PurchasePro
- Company type: Public company
- Traded as: Nasdaq: PPRO
- Industry: Hotel industry
- Founded: 1997; 29 years ago
- Founder: Charles E. Johnson Jr.
- Defunct: 2002
- Fate: Bankruptcy after accounting fraud
- Headquarters: Las Vegas, Nevada, United States
- Area served: United States
- Products: Online purchasing platform
- Number of employees: 1,000 (2001 peak)

= PurchasePro =

Internet startup company 1997-2003

PurchasePro was a business-to-business Internet startup company founded in Las Vegas, Nevada in 1997 by Charles E. Johnson Jr., originally to help hotels and casinos pool their purchase power via an online exchange.

The company's accounting practices and subsequent bankruptcy became a scandal involving a number of its executives and those working at AOL.

== History ==
=== Business model and early success ===
The company's business model was to charge vendors and purchasers a flat monthly fee for use of the site and to take a commission on sales. The business logic was that online purchasing would save hotels money by speeding up the purchasing process for towels, linens, soap and other basic goods.

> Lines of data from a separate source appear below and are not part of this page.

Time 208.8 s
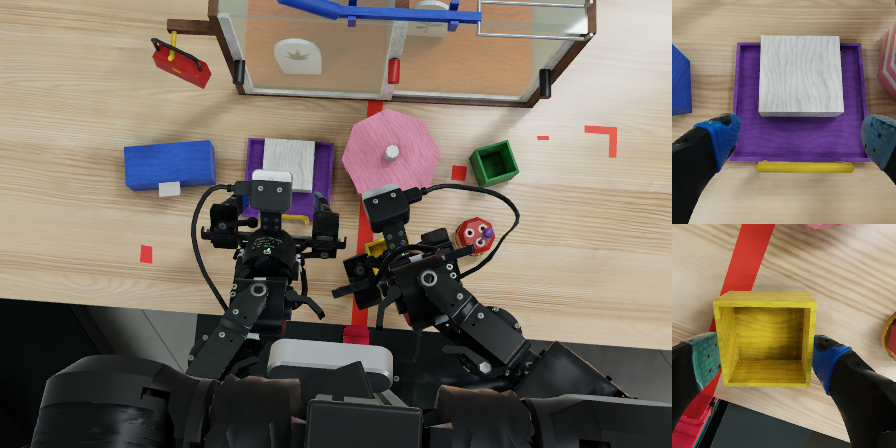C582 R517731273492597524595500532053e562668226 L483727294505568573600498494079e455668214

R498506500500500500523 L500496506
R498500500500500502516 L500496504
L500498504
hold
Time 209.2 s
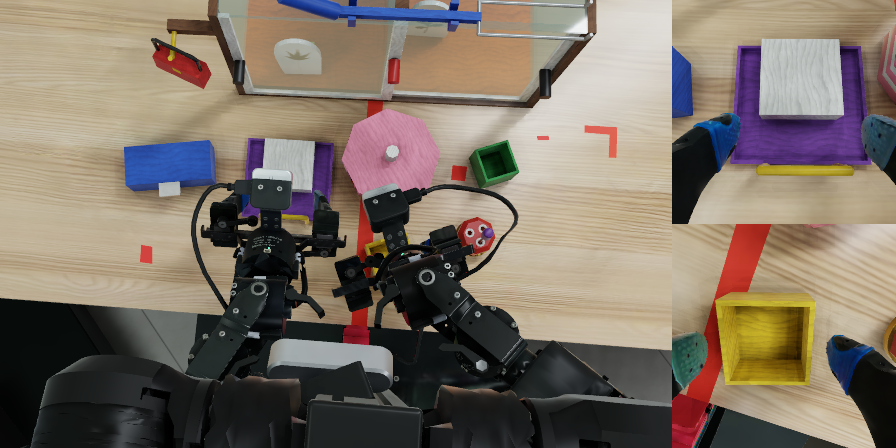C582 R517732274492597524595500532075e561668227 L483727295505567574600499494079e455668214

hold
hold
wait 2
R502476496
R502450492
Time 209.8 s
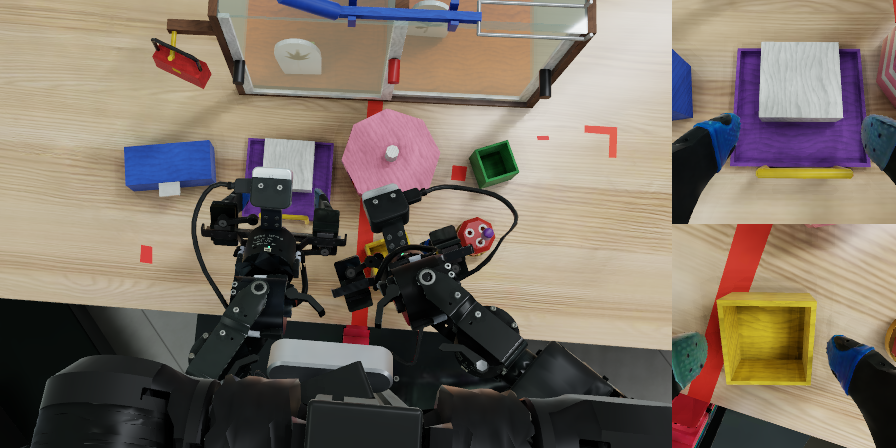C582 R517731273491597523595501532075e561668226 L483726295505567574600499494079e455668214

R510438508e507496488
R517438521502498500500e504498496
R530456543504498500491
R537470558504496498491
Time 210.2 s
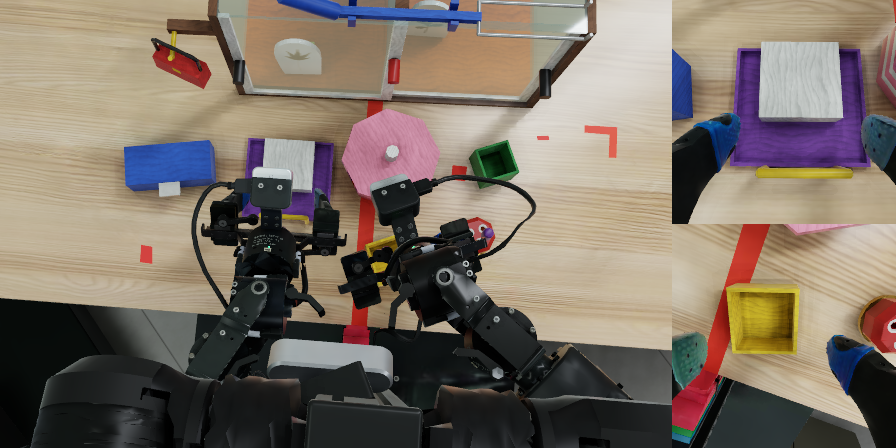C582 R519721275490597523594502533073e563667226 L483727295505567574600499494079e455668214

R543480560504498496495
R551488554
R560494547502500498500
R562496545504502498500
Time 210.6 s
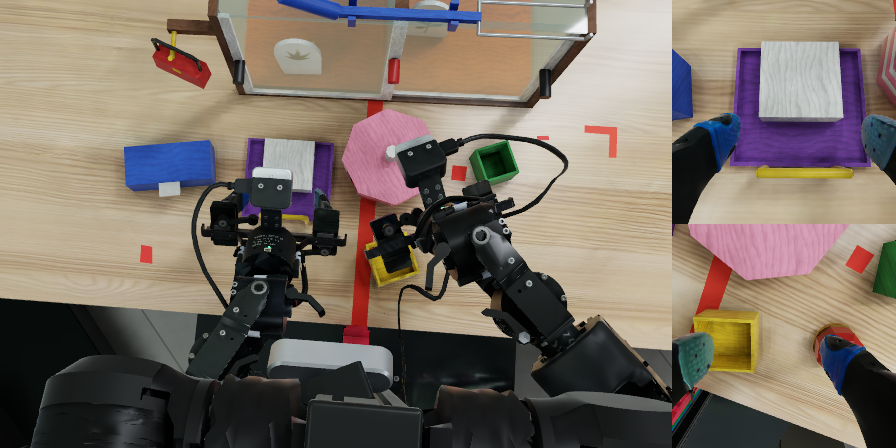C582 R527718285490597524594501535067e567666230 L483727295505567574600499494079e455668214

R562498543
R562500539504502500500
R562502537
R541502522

The company went public on the NASDAQ exchange in September 1999 and its stock price doubled in the first day of trading. In 1999 and 2000 the company entered marketing agreements with large Internet companies and business service providers like AOL and Office Depot.

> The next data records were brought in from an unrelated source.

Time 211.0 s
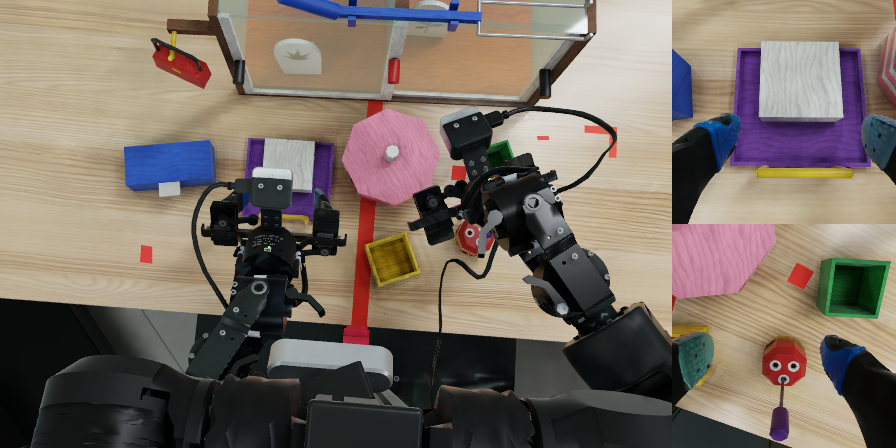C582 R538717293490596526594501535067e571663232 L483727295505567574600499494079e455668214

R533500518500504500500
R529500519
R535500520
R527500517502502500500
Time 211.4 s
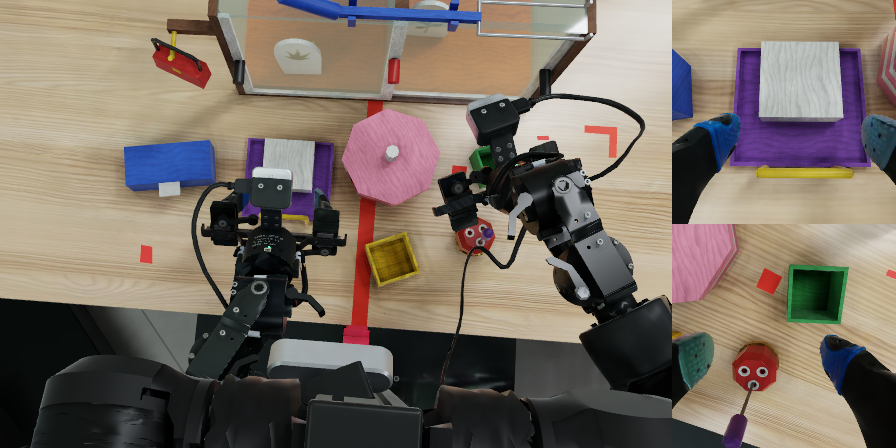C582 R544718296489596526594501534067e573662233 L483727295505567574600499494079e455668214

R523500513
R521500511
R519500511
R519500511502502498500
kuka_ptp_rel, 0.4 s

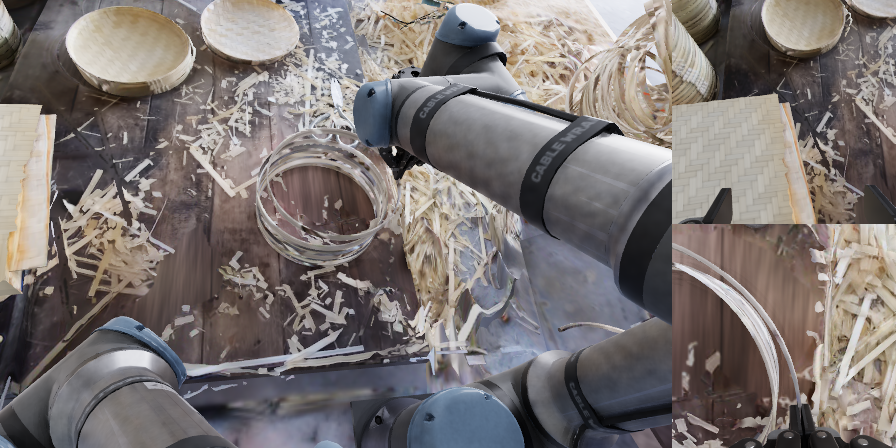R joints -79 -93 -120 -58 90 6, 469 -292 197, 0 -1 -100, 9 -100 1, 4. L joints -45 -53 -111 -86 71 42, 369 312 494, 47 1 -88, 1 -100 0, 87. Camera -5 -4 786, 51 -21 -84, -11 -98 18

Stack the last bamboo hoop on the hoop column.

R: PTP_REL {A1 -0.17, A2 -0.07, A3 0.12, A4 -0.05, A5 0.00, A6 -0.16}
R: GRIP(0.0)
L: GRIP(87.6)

At its height, the company had 1,000 employees and a market capitalization of more than $4 billion.

=== Problems and bankruptcy ===
The company was never profitable. Despite heavily-discounted subscription fees and low margins, customers often found that buying goods online was more expensive and less convenient than traditional wholesale purchasing. The company attracted over 140,000 mostly small and medium-sized vendors by making strategic "preferred" deals. Many of these deals involved PurchasePro giving away stock or its partners providing free services, which generated losses for both sides. PurchasePro's stock value began to fall quickly in April, 2001 after it announced that it would fall short of its revenue predictions. Investors began to question the company's accounting practices and the truthfulness of its prior financial claims. Founder and CEO Charles Johnson was forced to resign by PurchasePro's board of directors in May, 2001. The company filed for bankruptcy in September, 2002, and PurchasePro's assets were sold for $2.5 million in January, 2003.

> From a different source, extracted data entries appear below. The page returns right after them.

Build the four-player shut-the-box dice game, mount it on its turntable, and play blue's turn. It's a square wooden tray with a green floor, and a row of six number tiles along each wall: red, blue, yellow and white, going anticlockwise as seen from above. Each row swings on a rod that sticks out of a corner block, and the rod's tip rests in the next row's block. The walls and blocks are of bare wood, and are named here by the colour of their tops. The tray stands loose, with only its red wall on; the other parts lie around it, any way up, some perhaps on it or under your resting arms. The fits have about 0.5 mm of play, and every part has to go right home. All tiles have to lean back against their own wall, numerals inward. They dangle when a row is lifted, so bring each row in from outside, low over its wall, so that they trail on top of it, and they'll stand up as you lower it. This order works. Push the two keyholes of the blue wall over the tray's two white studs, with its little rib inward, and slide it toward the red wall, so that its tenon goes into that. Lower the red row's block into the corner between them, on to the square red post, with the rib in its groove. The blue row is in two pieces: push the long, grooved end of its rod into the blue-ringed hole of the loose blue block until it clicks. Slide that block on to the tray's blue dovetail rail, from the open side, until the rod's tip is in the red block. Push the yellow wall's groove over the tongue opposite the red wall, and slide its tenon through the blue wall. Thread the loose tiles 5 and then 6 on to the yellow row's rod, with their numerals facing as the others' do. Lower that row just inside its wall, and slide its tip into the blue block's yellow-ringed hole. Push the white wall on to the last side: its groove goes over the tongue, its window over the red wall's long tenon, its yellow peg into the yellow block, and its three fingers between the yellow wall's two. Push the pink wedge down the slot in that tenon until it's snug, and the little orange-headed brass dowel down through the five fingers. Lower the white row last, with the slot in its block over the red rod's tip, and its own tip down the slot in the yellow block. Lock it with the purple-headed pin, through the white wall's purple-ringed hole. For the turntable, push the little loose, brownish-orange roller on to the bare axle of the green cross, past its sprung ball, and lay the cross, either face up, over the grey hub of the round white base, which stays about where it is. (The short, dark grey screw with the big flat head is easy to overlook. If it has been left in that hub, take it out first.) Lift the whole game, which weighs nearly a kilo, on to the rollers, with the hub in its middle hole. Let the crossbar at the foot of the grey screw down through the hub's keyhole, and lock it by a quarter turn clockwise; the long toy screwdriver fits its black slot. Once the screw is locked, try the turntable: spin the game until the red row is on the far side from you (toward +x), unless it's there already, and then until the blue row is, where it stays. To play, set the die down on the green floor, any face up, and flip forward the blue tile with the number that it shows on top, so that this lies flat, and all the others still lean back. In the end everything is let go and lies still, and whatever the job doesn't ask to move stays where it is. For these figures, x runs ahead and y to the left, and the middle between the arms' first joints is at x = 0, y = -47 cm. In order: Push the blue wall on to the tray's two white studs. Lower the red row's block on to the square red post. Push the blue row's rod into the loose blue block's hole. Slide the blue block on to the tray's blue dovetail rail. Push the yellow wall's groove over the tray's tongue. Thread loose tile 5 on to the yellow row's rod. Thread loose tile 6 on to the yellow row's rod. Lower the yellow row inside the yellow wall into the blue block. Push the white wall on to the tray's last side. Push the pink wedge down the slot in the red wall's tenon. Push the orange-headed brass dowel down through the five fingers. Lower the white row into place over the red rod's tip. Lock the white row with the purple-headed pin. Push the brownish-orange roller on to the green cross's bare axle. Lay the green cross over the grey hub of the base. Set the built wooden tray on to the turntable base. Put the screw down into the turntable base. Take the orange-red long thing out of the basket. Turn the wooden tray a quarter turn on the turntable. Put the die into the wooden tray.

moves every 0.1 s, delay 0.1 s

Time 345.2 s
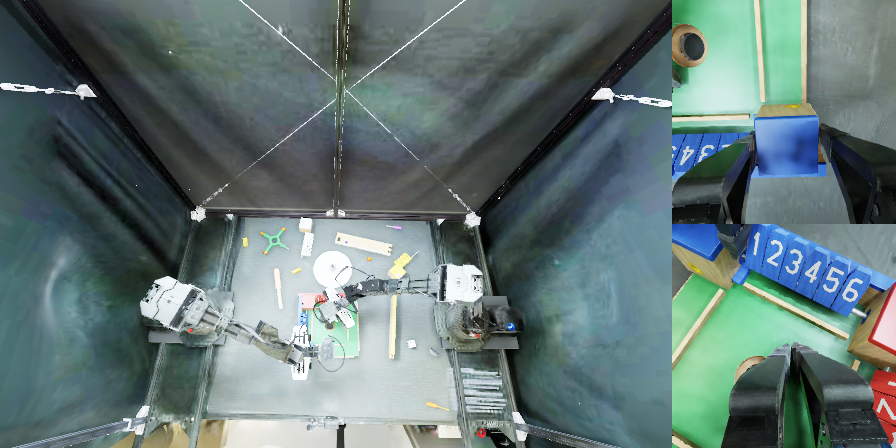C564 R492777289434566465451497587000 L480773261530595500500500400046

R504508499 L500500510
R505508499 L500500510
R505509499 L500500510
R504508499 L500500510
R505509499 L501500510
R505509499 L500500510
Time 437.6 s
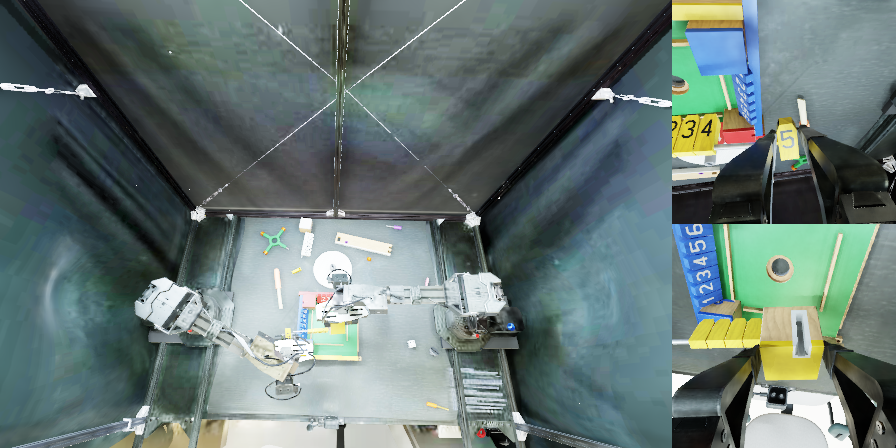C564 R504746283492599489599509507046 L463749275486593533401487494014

=== Legal problems and founder's fraud conviction ===
In November 2008 a US court found the company had conspired with AOL executives to overstate revenue from software licenses that AOL sold for PurchasePro. The companies inflated the license-sales figures by not reporting that most of these sales were made in exchange for commitments to buy products from the licensees, which hid the fact that only a small fraction of customers ever paid for these licenses. PurchasePro also backdated and forged contracts to meet revenue projections. These accounting deceptions fooled investors into believing PurchasePro had met its sales projections and bolstered its stock price. Overall, revenues were overstated by 37% in the first quarter of 2001.

AOL and a number of its executives reached settlements, including payment of a $210 million fine, to avoid criminal and civil prosecution. Johnson and other PurchasePro executives were charged with stock fraud. Johnson's first prosecution ended in a mistrial after his attorneys resigned upon discovering that Johnson was forging email messages to introduce false evidence in his favor. His second trial ended in November, 2008 with a conviction for stock fraud and obstruction of justice and a sentence of 8 years in prison.